Implement lazy per-namespace PVC-to-Pod caching for plugin path

This commit addresses reviewer feedback on PR #9441 regarding
concurrent backup caching concerns. Key changes:

1. Added lazy per-namespace caching for the CSI PVC BIA plugin path:
   - Added IsNamespaceBuilt() method to check if namespace is cached
   - Added BuildCacheForNamespace() for lazy, per-namespace cache building
   - Plugin builds cache incrementally as namespaces are encountered

2. Added NewVolumeHelperImplWithCache constructor for plugins:
   - Accepts externally-managed PVC-to-Pod cache
   - Follows pattern from PR #9226 (Scott Seago's design)
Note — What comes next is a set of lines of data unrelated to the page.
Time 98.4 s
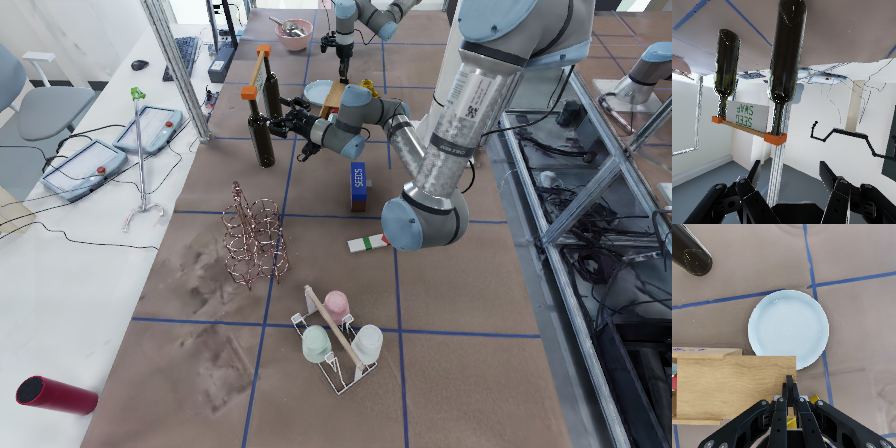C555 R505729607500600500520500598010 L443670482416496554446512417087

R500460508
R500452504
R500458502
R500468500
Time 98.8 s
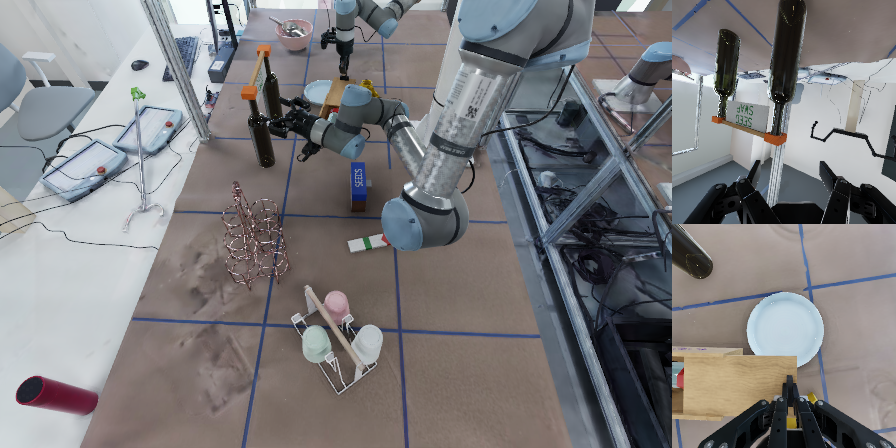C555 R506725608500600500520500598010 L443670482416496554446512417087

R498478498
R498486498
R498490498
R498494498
3. Plugin instance lifecycle clarification:
   - Plugin instances are unique per backup (created via newPluginManager)
   - Cleaned up via CleanupClients at backup completion
   - No mutex or backup UID tracking needed

4. Test coverage:
   - Added tests for IsNamespaceBuilt and BuildCacheForNamespace
   - Added tests for NewVolumeHelperImplWithCache constructor
   - Added test verifying cache usage for fs-backup determination

This maintains the O(N+M) complexity improvement from issue #9179
while addressing architectural concerns about concurrent access.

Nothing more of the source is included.